セントキャサリン一本釣り
私は先生に別れを告げ、その足でセントキャサリンの例のパブへ向かった。扉を押し中に入ると、緊張がおもむろに高まった。
店内は普通の店とそう変わらない。せいぜいバリアフリーに配慮されて通路が広々としている程度だ。
適度ににぎわった店内から、盲導犬か白杖を携えた客を探す。数少ないイーストエンドのバリアフリーパブなだけあって車椅子に乗っている人は多いが、視覚障碍者はなかなか見つからない。奥へ進む。
いた。見つけた。白杖を机に立てかけた男が一人でビールを飲んでいる。私は急いでビールを注文すると、グラスを持ってゆっくりと男に近づいた。
声が上ずらないように気を付けて話しかける。
「こんばんは。お隣よろしいですか?」
「ええ、もちろんです」
年のころは60過ぎといったところか。痩せこけていて、お世辞にも健康そうには見えない。背筋はしゃんと伸びているものの、日に焼けしわの深く刻まれた肌が、過ごしてきた歳月の厳しさを物語っている。
身に着けている衣服はどれも古く、繰り返し洗われたものらしくひどくくたびれている。上着の肘についた当て布もかなりすり減っていて、よく見れば白杖も汚れて少し曲がっていた。
率直に言って、ロンドン屈指の大富豪には見えない。それどころか、イーストエンドにおいては実に平凡でありふれた経済状態であるように見えた。
この盲目の男が件の男なのかどうかを、それとなく確かめなければならない。
「こんばんは。私はシャーロットといいます。素敵なお店ですね!私は初めて来たのだけれど、貴方はよく来られるの?」
「ええ、もう何年も。私たちに優しい店はここら辺にはあんまりないんでね」彼は白杖を指して言った。

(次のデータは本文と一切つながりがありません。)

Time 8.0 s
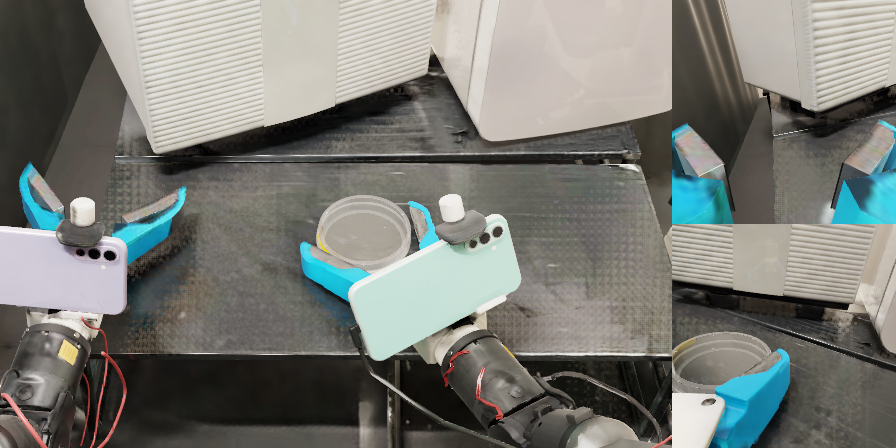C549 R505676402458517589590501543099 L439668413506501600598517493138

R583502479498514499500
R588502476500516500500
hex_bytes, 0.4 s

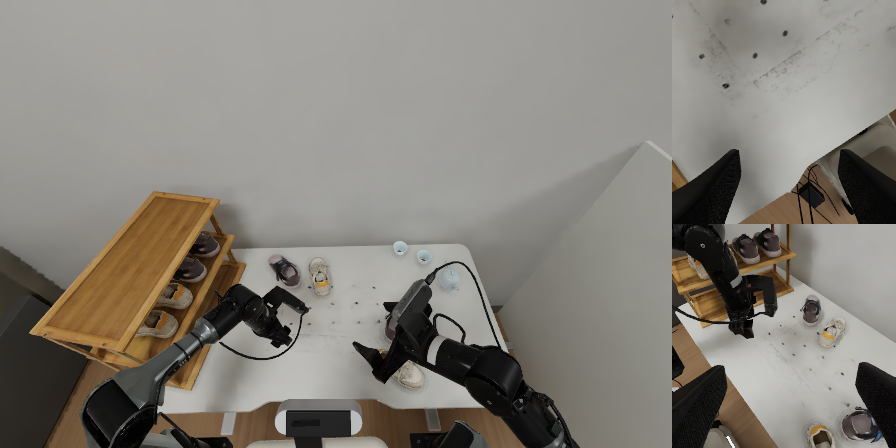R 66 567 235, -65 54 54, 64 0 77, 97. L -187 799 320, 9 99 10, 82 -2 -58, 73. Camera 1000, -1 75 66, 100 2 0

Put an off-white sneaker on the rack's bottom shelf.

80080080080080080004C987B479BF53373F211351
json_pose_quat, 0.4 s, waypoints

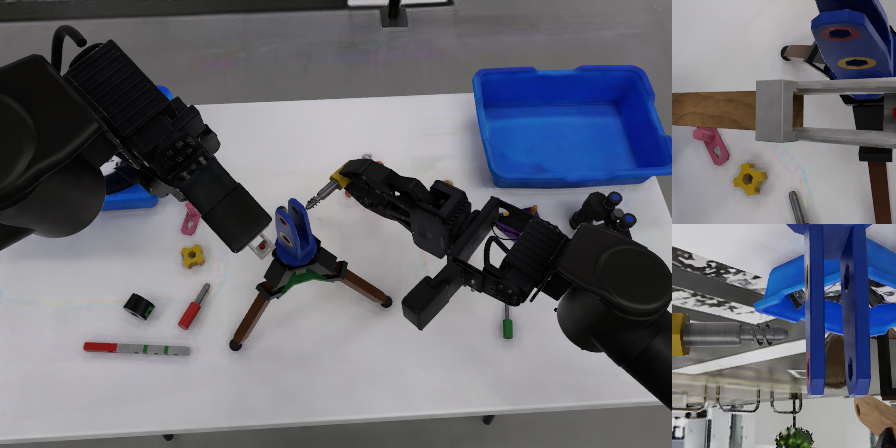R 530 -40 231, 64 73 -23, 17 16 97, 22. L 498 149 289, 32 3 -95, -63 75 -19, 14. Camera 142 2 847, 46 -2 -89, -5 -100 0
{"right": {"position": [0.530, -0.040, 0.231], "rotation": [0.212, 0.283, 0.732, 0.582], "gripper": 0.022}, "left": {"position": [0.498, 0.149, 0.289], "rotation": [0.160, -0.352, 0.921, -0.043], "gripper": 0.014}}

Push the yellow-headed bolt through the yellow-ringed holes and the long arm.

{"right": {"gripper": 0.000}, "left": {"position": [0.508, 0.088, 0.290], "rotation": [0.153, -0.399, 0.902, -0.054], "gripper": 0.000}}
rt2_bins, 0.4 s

「そういうお嬢さんはどんな用でこの街に?きいたところこの街の人じゃあないみたいだが」
「少し仕事の関係で」
その後、私たちは飲んでいるビールの銘柄からフットボールの試合予想まで、様々な差し障りの無い話題で盛り上がった。ここまではパブの人間関係の定型文だ。その中で彼についていくつかの情報を得られた。彼はかなりの博識であり、特に歴史・美術分野に対する造詣は大したものだ。暇な日はよく大英博物館に入り浸っているらしい。

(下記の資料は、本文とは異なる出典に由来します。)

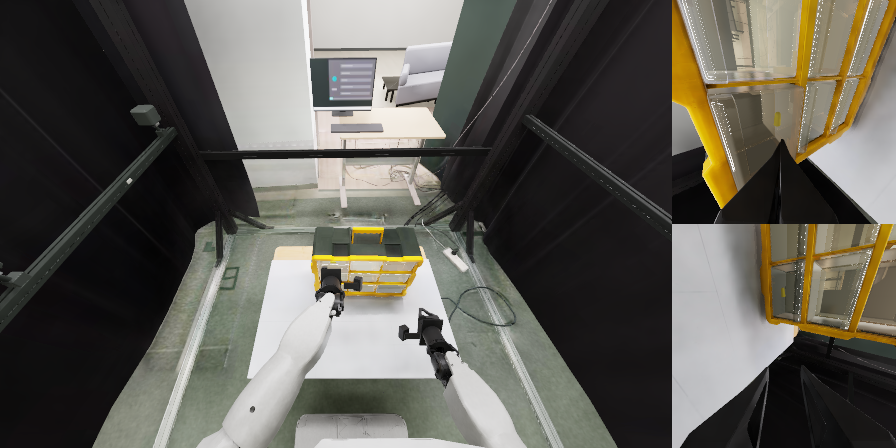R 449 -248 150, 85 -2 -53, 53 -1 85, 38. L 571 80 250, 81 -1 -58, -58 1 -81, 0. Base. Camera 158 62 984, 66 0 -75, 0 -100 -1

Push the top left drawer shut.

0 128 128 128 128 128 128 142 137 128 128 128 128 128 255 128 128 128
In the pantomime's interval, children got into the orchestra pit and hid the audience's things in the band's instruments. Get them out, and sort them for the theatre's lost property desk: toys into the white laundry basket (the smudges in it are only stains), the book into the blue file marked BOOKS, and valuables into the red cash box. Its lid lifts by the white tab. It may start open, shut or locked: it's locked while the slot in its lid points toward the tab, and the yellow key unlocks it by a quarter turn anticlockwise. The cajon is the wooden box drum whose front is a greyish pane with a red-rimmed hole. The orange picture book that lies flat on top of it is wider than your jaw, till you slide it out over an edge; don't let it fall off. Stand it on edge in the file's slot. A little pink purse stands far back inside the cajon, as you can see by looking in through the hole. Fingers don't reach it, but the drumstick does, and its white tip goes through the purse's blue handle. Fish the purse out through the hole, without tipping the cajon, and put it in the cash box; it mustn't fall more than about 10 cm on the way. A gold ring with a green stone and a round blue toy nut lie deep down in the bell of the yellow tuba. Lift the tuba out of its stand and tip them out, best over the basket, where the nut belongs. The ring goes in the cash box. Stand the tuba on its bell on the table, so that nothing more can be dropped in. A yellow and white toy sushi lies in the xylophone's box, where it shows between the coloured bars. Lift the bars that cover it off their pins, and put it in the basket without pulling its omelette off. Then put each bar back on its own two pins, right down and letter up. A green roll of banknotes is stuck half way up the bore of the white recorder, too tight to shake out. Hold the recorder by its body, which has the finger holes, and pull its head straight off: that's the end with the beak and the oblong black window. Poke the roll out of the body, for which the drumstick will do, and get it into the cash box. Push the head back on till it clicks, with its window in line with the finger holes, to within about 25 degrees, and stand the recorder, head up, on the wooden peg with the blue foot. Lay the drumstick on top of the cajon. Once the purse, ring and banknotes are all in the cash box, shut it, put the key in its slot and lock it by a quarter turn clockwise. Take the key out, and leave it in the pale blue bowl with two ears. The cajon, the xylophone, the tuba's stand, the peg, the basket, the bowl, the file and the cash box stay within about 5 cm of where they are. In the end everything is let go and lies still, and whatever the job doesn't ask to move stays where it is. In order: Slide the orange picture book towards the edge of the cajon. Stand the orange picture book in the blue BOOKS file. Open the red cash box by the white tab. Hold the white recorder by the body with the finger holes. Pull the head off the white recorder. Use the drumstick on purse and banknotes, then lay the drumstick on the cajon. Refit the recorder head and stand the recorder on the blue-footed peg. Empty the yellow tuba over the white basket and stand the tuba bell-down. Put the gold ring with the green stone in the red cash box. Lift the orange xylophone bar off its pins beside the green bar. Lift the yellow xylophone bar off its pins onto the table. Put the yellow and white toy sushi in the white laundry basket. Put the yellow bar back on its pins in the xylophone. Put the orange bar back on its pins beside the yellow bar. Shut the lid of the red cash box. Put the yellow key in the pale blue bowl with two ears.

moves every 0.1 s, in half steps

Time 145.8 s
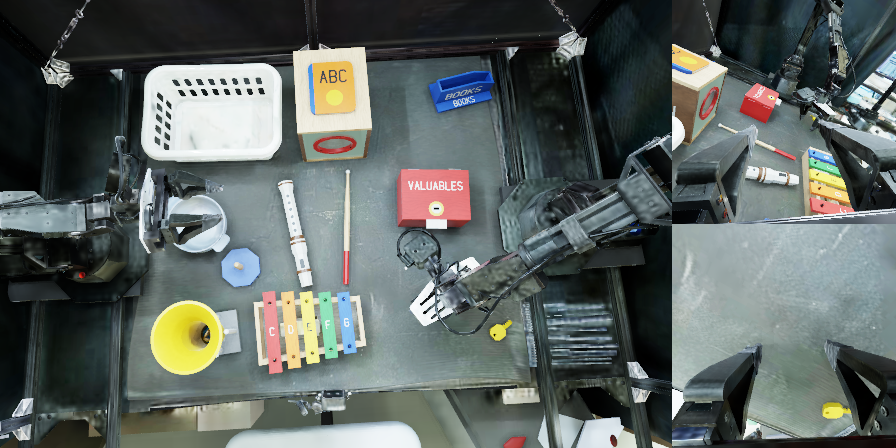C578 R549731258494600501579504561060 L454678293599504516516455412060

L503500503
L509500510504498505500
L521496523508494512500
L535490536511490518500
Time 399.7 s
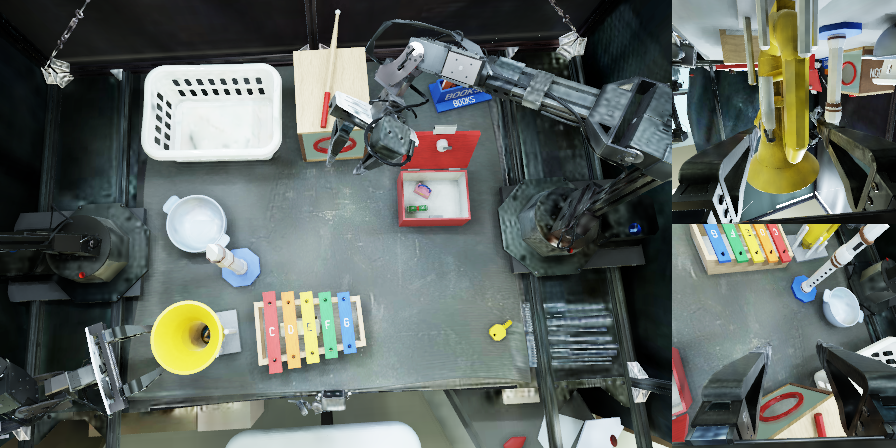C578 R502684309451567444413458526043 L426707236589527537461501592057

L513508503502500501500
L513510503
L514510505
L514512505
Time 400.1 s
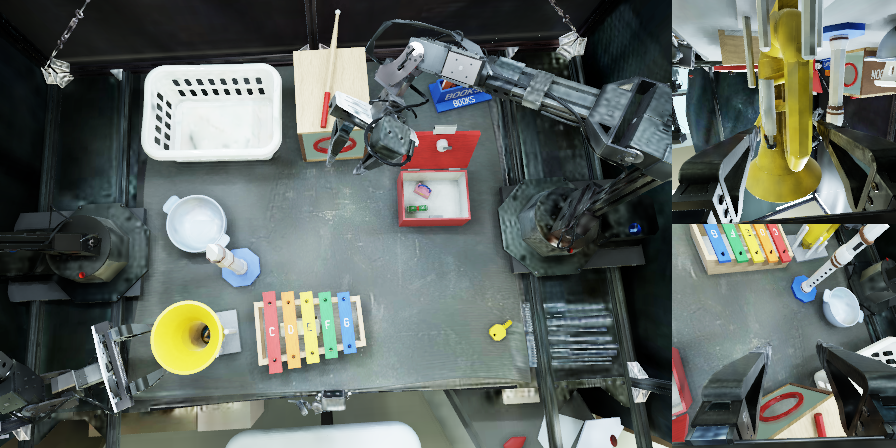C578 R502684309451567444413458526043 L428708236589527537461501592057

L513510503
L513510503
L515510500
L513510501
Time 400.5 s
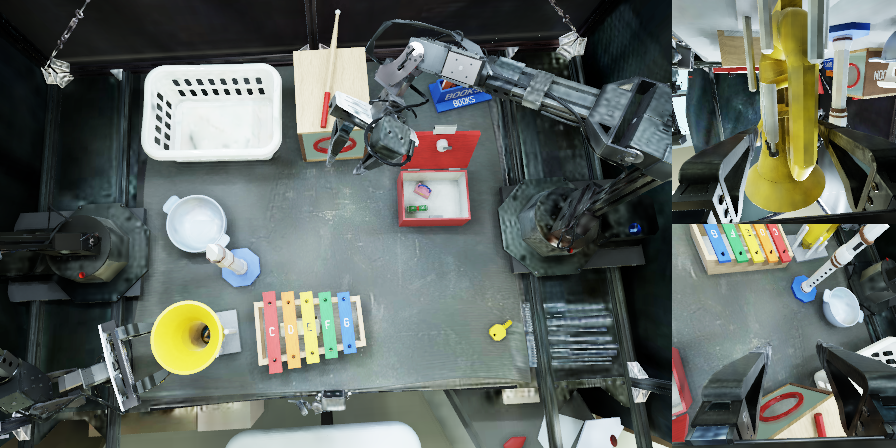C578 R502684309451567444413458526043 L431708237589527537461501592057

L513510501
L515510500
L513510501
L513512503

「ところでお嬢さん、さっき仕事でここいらまで来たと言ってたが、何の仕事をしてるんだ?よかったら教えてくれないか」
私は困ってしまった。素直に雑誌編集者だと言ってしまうのは簡単だ。ポケットから三流ゴシップ紙の名刺を渡すこともできる(もっとも彼には名刺は意味をなさないだろうが)。だが、もし彼が件の男であった場合、マスコミの名前を出して警戒されるようなことは避けたかった。しかし、だからといって「探偵志望です」ではあまりに胡散臭すぎる。そもそも職業なの?探偵志望って。
結局、
「いろんな仕事で生活費を稼ぎながら、探偵助手のようなことをしています」
と答えた。こうすれば仕事の方に突っ込まれることもないだろう。
「ほお!探偵さん!それは面白そうだ!」
彼の顔が少年のように輝いた。
「きっと色々な事件に遭遇したんでしょう!もしよければ私に聴かせてはくれないかね?」
「いやあ、そんな面白いことばかりじゃないですよ」
私は少し考え込む。
「……同時多発地下鉄ペンギン事件とエスカレーター仙人事件、どっちから聞きたいですか?」
「いやあ、君は若いのにとても貴重な体験を沢山しているね」
「いいえ、滅相もありません」
「小さいころに読んだ探偵小説を思い出したよ。その頃は探偵が夢でね…」
彼の光を失った眼球が、昔日の情景を探すように眼窩で動いた気がした。
「私はまだまだ未熟者ですし、正直辛い!やってられるか!って思うことも多いですけど、それでもそれ以上に魅力があるんだと思います。貴重なものに直接触れたりできますしね」
彼は静かに頷いた。
「ああ。美や歴史的遺物に直接触れるというのは、至上の幸福だよ」
「おや、ご経験がおありですか?」
「……まあ、少しね。
君の素晴らしい体験談のお返しに、少し私の秘密の話をしよう」
かかった。ビンゴだ。私は心の中でガッツポーズを取りながら、表面上は澄まし顔で話を促した。
あとは理解者・賛同者を装って彼の家に上がりこめばいい。私の得意分野だ。
そこから彼に私を自宅に招待させるまでは、一時間も掛からなかった。